Mit ihren Urteilen sei sie am Bundesgericht oft allein auf weiter Flur gewesen. Als Beispiel nennt sie den Asbest-Fall. Ein Fünfergremium hatte zu entscheiden, ob die Klage eines Asbestopfers bei Einreichung bereits verjährt sei. Rottenberg Liatowitsch sprach sich als Einzige dafür aus, den Lauf der Verjährung wegen der langen Inkubationszeit der Asbest-Schädigungen erst bei Kenntnis des Schadens beginnen zu lassen. Damit fand sie bei ihren Kollegen kein Gehör. Doch der Fall wurde an den Europäischen Gerichtshof für Menschenrechte weitergezogen, und dort stützten die Richter Rottenberg Liatowitschs Sicht: Asbestopfern eine Haftungsklage praktisch immer zu verunmöglichen, verletzte namentlich das Recht auf ein faires Verfahren gemäss Europäischer Menschenrechtskonvention. Noch heute freut sie sich über diesen Entscheid. Sie habe als Richterin immer versucht, so zu entschieden, dass ihr Handeln zugleich allgemeiner Leitfaden für alle sein konnte. Kants kategorischer Imperativ diente ihr als Maxime, auch wenn sie am Ende juristisch entscheiden musste.

 

Endlich Zeit für die Geige
Der Asbest-Fall lag ihr aber auch thematisch, Haftpflichtrecht, das habe sie besonders fasziniert. Auch in diesem Bereich prägte sie einige Grundsatzentscheide des Bundesgerichts. Am wichtigsten sei ihr bei der Arbeit aber immer die Unabhängigkeit gewesen. Richter werden von politischen Parteien portiert, ihre Amtszeit ist begrenzt, danach müssen sie sich wieder zur Wahl stellen. «Die SP hat nie versucht, Druck auf mich auszuüben. Kein einziges Mal musste ich während meiner Karriere politisch Rücksicht nehmen», sagt sie. Dennoch diagnostiziert sie heute, mit einigen Jahren Distanz, eine Verpolitisierung der Justiz: «Das ist sehr gefährlich. Fliessen politische Überlegungen in einen Entscheid ein, findet unabhängig vom Ergebnis ein sachfremdes Element Eingang in die Rechtsprechung. Das schränkt die richterliche Unabhängigkeit ein.» Die Rechtsprechung habe in einem Staat eine enorm wichtige Rolle, die nicht geschwächt werden dürfe. «Die Justiz sorgt dafür, dass der Bürger gut schlafen kann.»

 

Seit Ende 2012 ist Vera Rottenberg Liatowitsch pensioniert. Sie ist für verschiedene Stiftungen tätig, etwa für die Gesellschaft gegen Rassismus und Antisemitismus.
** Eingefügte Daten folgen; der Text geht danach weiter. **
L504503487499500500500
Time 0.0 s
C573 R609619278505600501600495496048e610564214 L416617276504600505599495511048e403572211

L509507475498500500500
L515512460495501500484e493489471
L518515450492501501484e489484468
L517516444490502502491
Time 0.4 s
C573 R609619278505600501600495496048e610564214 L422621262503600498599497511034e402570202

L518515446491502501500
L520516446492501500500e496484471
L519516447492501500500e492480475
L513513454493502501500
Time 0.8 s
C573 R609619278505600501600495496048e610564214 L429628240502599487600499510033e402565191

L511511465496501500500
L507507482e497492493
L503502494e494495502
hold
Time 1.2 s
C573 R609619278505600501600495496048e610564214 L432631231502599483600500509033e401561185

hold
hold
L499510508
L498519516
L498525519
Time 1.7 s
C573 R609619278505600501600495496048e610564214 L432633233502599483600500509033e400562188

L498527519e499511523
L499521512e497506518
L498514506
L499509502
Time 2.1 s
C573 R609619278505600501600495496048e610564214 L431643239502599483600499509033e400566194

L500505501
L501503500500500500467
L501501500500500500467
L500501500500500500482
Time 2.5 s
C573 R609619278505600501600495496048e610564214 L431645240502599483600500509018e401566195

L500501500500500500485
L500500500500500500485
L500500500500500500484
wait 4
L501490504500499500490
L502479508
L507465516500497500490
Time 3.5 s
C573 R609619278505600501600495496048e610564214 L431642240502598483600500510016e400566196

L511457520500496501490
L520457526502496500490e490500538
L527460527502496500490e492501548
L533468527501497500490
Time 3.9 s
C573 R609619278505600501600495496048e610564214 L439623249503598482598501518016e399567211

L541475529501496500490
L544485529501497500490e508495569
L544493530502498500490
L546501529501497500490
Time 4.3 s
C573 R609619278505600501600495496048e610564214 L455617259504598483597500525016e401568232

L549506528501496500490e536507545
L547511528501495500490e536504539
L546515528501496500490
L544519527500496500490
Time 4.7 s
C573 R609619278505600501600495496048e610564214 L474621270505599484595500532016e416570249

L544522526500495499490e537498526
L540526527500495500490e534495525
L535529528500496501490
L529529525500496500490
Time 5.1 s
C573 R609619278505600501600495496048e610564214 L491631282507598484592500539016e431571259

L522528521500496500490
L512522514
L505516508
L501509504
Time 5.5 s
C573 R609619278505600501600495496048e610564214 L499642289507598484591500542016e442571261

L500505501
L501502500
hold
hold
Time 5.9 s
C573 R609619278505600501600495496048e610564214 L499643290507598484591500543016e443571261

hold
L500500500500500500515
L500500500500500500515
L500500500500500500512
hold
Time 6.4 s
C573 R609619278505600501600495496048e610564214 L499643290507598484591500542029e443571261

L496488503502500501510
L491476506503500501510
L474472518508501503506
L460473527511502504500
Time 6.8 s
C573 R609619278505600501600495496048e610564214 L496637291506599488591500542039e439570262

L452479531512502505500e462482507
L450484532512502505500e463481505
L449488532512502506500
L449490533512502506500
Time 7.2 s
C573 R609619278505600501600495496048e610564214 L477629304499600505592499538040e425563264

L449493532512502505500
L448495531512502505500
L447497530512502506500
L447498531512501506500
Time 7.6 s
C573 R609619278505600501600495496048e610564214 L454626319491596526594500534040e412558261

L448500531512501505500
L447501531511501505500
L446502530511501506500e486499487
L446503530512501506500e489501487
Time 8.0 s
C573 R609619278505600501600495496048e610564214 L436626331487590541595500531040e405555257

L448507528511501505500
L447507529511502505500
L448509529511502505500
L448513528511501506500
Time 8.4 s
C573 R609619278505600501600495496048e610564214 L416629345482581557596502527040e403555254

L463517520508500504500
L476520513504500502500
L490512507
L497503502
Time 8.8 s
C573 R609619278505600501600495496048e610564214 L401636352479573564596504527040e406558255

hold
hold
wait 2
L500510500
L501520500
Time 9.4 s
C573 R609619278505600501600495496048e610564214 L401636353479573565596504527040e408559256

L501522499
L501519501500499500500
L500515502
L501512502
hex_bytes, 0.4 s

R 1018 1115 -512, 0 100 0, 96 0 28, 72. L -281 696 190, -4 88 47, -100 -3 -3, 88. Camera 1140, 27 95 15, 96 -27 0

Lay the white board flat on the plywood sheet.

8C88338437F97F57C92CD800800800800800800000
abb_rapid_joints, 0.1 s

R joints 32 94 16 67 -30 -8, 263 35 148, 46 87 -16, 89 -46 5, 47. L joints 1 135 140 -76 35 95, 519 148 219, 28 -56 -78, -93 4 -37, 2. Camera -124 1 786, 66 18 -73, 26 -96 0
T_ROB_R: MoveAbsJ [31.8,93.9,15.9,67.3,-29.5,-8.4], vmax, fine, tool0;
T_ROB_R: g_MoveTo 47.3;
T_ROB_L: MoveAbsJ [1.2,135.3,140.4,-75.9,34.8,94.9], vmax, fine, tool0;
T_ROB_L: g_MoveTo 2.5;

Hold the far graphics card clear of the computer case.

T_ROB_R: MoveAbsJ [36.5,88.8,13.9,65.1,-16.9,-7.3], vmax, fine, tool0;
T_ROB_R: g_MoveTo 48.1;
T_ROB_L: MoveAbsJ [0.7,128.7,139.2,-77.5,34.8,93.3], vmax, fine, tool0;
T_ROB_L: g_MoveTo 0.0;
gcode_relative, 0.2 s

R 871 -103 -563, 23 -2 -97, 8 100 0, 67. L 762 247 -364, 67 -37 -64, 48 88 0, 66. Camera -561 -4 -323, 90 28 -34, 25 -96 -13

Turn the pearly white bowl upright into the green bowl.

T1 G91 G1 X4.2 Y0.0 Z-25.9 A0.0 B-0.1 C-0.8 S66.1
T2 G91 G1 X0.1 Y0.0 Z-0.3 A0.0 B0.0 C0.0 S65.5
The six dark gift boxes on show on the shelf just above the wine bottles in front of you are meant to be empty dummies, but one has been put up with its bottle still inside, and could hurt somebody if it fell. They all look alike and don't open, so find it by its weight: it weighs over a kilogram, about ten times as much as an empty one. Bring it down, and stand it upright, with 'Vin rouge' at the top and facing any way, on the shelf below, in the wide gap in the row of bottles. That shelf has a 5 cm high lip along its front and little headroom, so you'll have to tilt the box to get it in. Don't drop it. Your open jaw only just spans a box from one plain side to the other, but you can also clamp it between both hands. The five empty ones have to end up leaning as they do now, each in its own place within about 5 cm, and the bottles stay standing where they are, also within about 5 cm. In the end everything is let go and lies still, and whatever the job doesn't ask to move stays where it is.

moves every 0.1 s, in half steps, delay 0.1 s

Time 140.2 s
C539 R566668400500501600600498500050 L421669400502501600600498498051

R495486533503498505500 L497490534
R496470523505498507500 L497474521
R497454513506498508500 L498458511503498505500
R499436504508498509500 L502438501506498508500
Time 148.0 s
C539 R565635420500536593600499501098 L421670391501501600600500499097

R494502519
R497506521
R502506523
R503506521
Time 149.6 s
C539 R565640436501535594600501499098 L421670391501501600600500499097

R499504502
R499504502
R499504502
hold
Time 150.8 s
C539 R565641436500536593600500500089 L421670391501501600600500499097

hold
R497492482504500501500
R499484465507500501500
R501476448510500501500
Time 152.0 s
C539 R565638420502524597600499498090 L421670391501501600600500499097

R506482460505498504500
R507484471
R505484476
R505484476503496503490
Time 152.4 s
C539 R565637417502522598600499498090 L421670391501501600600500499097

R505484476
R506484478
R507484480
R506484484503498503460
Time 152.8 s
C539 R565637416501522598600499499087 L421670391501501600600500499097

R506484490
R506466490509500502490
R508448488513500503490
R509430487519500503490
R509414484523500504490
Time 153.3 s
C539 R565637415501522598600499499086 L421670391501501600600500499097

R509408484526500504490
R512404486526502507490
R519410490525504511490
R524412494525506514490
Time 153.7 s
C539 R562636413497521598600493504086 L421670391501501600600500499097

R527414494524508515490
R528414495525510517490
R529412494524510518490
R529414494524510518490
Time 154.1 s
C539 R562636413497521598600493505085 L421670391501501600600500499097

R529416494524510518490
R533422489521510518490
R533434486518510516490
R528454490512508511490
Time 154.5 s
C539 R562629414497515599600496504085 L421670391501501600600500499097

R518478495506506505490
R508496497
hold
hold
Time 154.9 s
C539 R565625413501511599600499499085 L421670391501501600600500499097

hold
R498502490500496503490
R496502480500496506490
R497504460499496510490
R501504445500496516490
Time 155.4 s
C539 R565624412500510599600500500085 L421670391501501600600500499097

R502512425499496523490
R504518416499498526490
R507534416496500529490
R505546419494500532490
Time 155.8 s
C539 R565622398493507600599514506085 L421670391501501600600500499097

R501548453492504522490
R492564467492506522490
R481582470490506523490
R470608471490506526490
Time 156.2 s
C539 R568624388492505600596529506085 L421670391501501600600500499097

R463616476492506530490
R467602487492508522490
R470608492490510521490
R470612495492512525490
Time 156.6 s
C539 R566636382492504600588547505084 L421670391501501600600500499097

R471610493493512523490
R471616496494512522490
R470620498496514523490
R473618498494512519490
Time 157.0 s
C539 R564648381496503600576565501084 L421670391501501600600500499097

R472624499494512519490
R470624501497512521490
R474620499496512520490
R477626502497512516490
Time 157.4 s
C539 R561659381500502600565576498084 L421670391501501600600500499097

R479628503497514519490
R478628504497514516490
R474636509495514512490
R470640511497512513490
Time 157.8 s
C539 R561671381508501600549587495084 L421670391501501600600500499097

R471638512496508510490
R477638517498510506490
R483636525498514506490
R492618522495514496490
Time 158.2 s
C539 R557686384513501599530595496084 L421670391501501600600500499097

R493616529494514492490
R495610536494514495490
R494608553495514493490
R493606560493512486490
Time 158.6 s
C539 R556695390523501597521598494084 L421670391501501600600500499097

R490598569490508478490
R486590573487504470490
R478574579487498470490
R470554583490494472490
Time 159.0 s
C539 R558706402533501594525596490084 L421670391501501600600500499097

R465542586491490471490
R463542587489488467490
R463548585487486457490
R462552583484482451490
Das zivilgesellschaftliche Engagement ist ihr weiterhin wichtig. Auf kommunaler Ebene hat sie sich kürzlich gegen den Verkauf des ehemaligen Altersheims am See gewehrt – und bekam schliesslich von ihren ehemaligen Kollegen am Bundesgericht recht. Geplant war das alles freilich nicht. Rottenberg Liatowitsch zeigt ins Nebenzimmer, auf einen Geigenkasten. «Das ist das Einzige, was ich mir wirklich fest vorgenommen habe. Während meiner Pension wieder mehr Geige zu spielen.»